Who really Needs a Scalp Peel?

They seem to be becoming the latest trend product in hair care. Almost weekly new ones come onto the market. Another clever marketing move? Or really a must for beautiful hair? I am a bit confused. With a feeling of dryness and dandruff, I personally still see a certain sense in it, but does a healthy scalp really need to be peeled regularly?

Peelings are sufficiently known for face and body. Through gentle rubbing, dead skin flakes are dissolved and blood circulation is stimulated. The effects on the scalp should be exactly the same: deep cleansing, increased blood circulation and supply of care ingredients. Why deep cleaning? Isn’t a shampoo enough? The answer: Not always, because dirt and dead cells accumulate on the scalp, as well as residues of styling products. Together with silicone from shampoos and other care, they can cause so-called build-ups on the base and hair. They weigh the hair and flatten it. Scrubs dissolve such build-ups. The effect: The pores of the scalp can breathe again and active ingredients can be absorbed better. In addition, the treatment is equivalent to a gentle massage that stimulates blood circulation. Just like the scalp massage at the hairdresser. What happens is that the fresh blood, rich in oxygen and nutrients, reaches the hair roots and thus supports growth. The scrubs contain additional active ingredients, such as anti-inflammatory substances such as tea tree oil, which are adapted to the needs of an irritated scalp. Minerals such as alumina provide the hair roots with nutrients. Avocado oil or apple extracts moisturize and are intended to regulate the production of the sebaceous glands. This, in turn, means that the hairline re-grease less quickly. However, the actual peeling effect is achieved by fine grains of sand, sugar and sea salt. Exfoliating shampoos, such as those found in anti-dandruff hair care, contain increasingly enzymes instead of solid grains. We know these from facial care, where enzymes are often combined with salicylic acid.
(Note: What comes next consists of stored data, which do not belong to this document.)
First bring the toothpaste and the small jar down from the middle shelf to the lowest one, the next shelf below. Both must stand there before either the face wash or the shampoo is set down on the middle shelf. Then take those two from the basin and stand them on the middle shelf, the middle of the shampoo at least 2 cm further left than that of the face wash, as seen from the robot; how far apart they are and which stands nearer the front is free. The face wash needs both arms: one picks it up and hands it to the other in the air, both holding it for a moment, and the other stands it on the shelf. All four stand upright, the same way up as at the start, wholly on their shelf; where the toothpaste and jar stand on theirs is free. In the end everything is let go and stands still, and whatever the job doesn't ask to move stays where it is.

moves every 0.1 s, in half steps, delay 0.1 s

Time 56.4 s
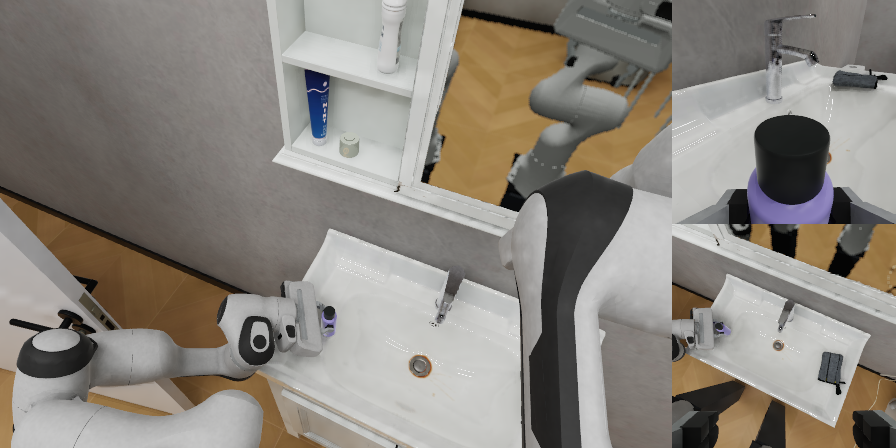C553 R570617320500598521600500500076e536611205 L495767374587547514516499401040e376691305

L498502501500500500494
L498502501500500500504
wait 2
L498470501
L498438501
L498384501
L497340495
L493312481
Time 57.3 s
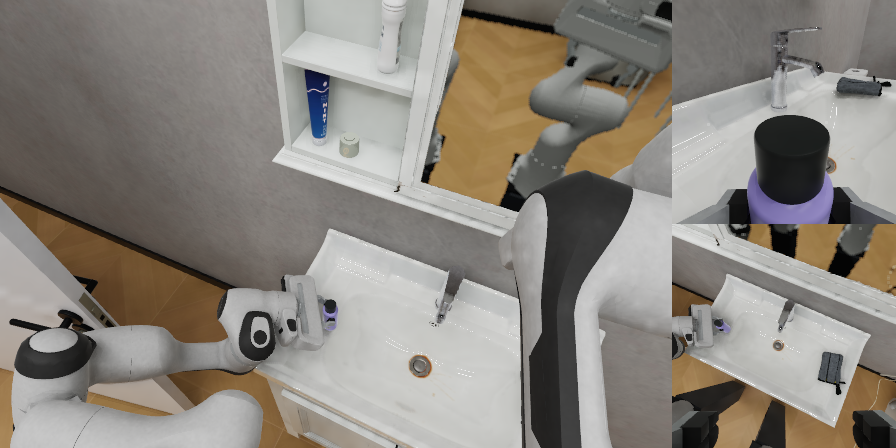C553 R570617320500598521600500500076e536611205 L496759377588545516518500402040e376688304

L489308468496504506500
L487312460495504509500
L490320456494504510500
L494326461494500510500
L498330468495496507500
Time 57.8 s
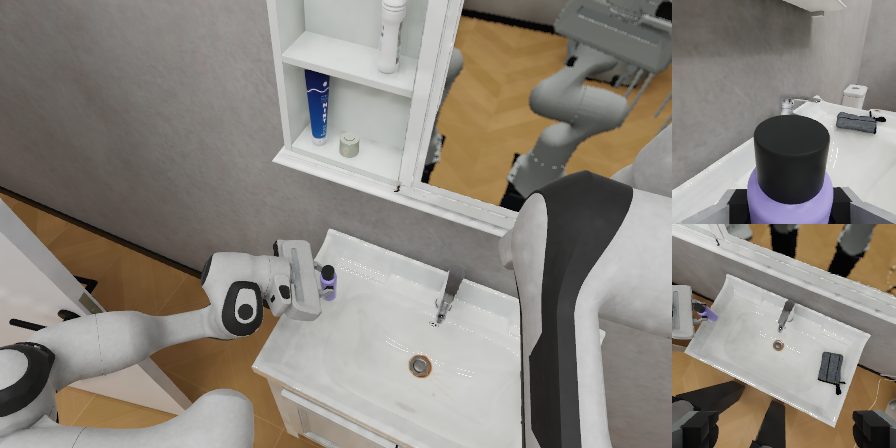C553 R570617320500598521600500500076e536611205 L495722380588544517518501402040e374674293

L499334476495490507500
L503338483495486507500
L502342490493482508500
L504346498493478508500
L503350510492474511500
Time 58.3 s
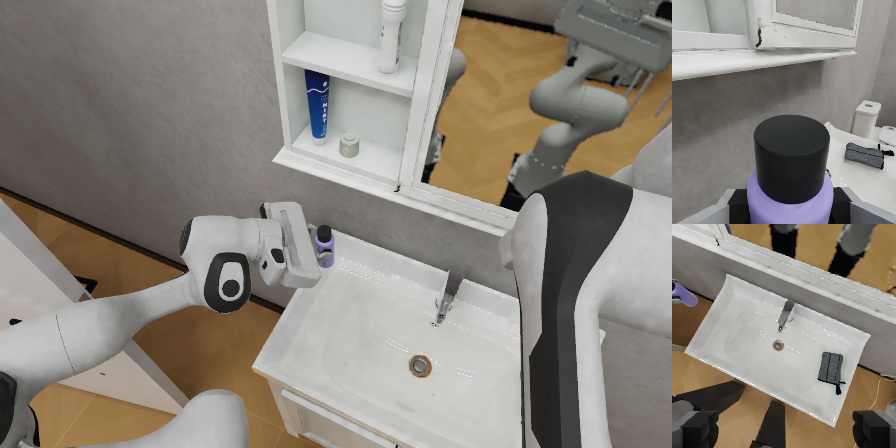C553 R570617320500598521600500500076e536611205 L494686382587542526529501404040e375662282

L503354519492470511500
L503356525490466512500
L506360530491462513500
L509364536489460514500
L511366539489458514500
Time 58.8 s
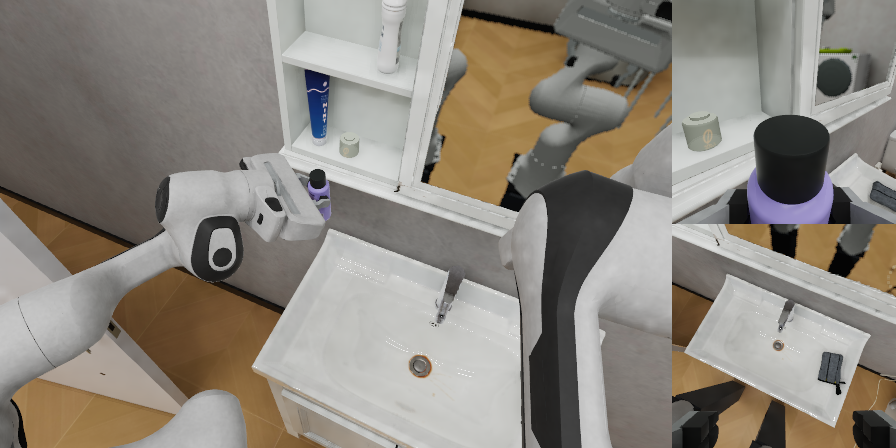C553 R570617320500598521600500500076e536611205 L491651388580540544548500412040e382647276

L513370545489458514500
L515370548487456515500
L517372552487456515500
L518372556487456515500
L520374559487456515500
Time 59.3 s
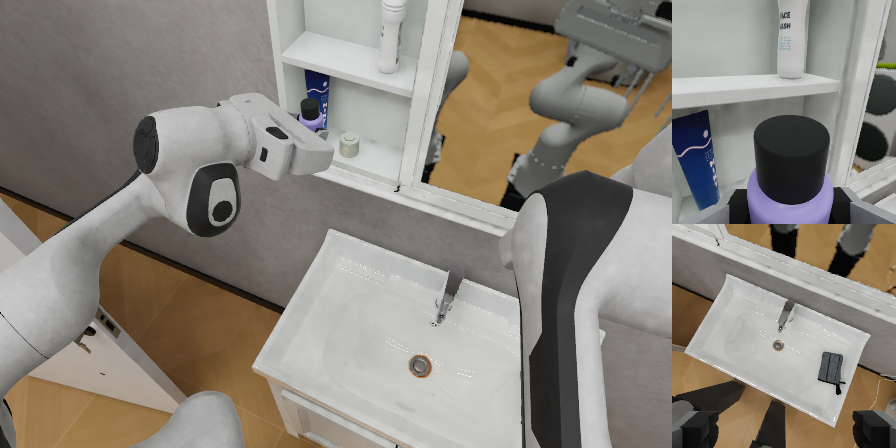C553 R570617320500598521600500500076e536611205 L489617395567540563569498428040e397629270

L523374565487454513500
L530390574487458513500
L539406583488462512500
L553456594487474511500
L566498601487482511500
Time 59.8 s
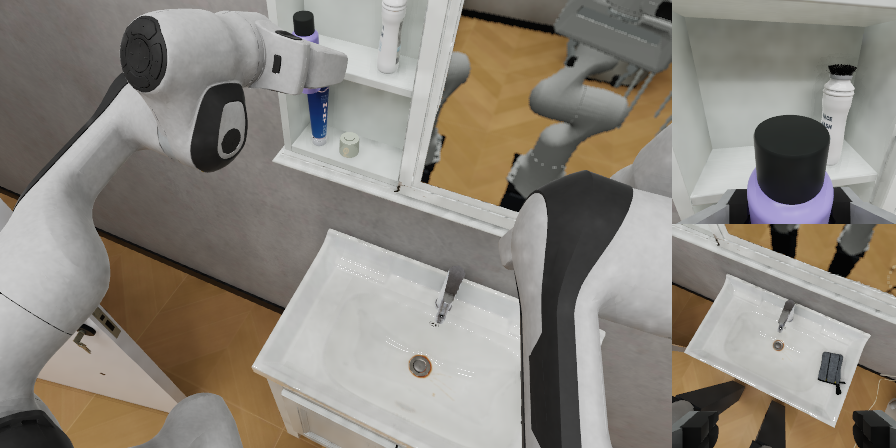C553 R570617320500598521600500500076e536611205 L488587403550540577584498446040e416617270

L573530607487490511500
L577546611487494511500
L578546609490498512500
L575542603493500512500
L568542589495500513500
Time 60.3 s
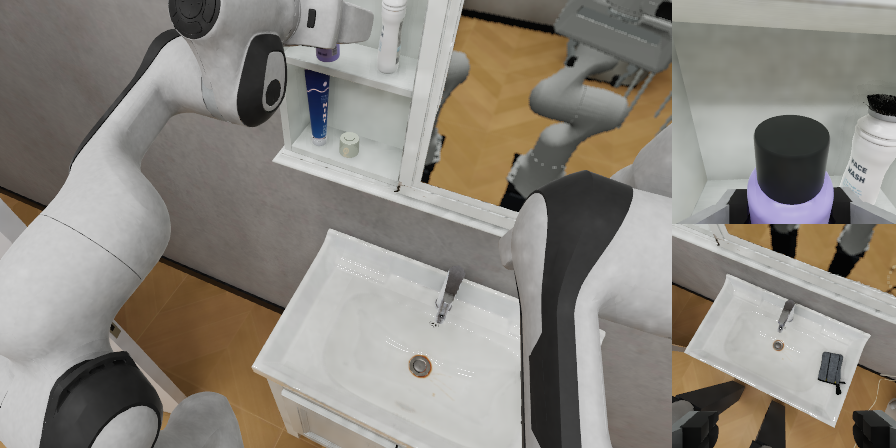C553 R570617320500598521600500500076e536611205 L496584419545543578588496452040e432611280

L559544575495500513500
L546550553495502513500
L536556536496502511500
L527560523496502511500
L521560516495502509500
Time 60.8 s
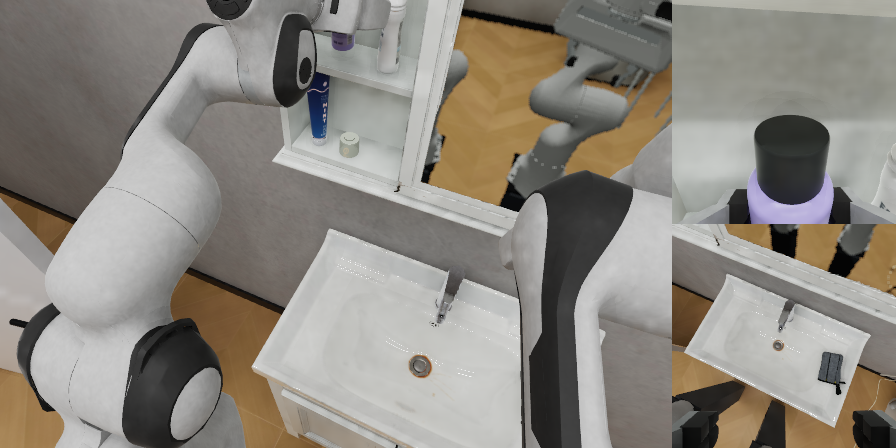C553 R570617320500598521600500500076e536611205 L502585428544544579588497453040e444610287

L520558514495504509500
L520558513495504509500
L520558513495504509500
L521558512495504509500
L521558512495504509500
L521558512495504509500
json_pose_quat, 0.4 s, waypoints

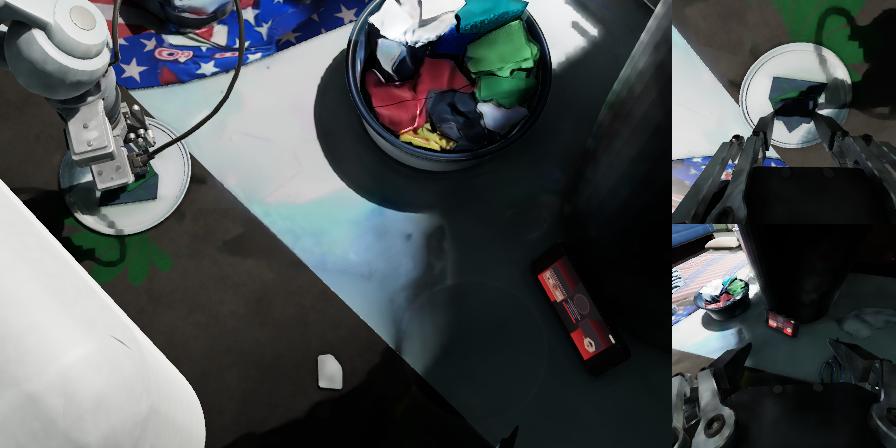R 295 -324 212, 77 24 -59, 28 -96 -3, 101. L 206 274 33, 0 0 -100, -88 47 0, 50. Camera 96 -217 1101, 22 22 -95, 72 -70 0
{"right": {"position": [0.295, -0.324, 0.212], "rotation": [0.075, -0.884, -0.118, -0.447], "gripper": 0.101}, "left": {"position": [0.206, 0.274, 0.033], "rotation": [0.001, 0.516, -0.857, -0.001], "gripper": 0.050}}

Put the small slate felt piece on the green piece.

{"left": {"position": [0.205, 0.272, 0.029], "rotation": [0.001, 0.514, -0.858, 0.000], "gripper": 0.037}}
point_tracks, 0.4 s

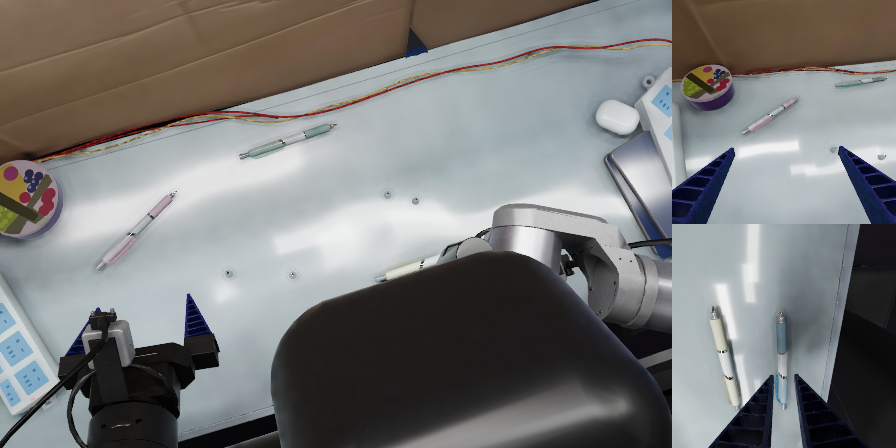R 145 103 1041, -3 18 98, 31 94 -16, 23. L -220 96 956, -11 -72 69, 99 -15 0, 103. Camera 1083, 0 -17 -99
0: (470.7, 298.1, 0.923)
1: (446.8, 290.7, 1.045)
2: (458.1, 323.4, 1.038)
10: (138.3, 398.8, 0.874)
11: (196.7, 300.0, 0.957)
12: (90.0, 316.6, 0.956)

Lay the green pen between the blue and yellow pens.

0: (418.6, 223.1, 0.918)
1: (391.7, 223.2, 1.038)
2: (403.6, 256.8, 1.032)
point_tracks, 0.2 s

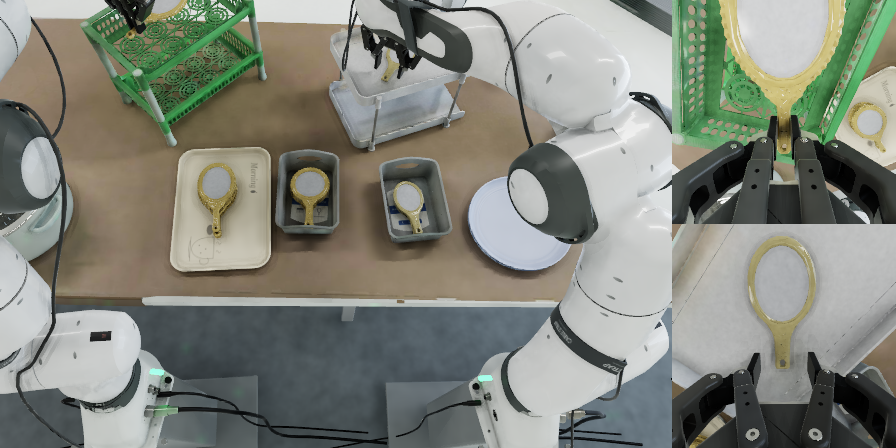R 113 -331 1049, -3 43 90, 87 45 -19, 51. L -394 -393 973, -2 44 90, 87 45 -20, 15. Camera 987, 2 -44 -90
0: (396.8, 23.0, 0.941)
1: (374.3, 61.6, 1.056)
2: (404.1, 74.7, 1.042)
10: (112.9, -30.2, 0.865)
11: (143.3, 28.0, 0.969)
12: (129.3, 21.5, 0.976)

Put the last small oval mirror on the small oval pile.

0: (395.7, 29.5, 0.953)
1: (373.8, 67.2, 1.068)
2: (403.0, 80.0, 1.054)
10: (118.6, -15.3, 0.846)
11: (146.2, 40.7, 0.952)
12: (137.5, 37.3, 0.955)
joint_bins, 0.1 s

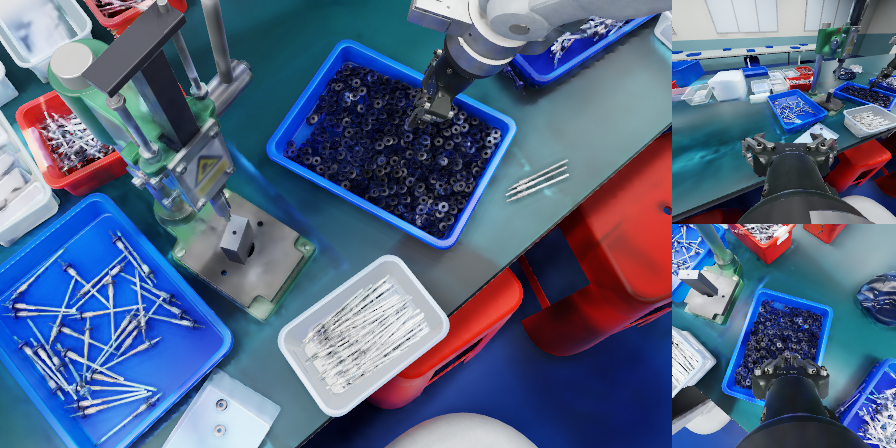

But does a healthy scalp actually benefit from regular peelings? We asked the L’Oreal hair expert Stefan M. Pauli:

Do I need to buy for myself a scalp peeling right now?

It is definitely a problem-solving product. However, If you have no problems and don’t over-style your hair, you should prefer a good shampoo and a cure or serum if you want to do something good for your scalp.

Does peeling help with dry scalp or dandruff?

It helps a really stressed scalp with dandruff. The peeling grains go between the hairs and detach what has accumulated there. With a normal shampoo, this doesn’t always work. But: With scaly scalp, this is free of all residues after exfoliation, but not regulated. Therefore, then use a product that soothes them.

And what about an oily scalp?

It experiences the greatest benefit. If you do not clean an oily scalp intensively and only wash with shampoo, residues of sebum can be left. In this case the mechanical effect of a peeling is great. This also affects the hair, they are lighter and airier. The optical increase in volume is due to the fact that the hairs rise up again at the roots. Deposits on the scalp can clink the follicle.

Grains or enzymes – what is more effective?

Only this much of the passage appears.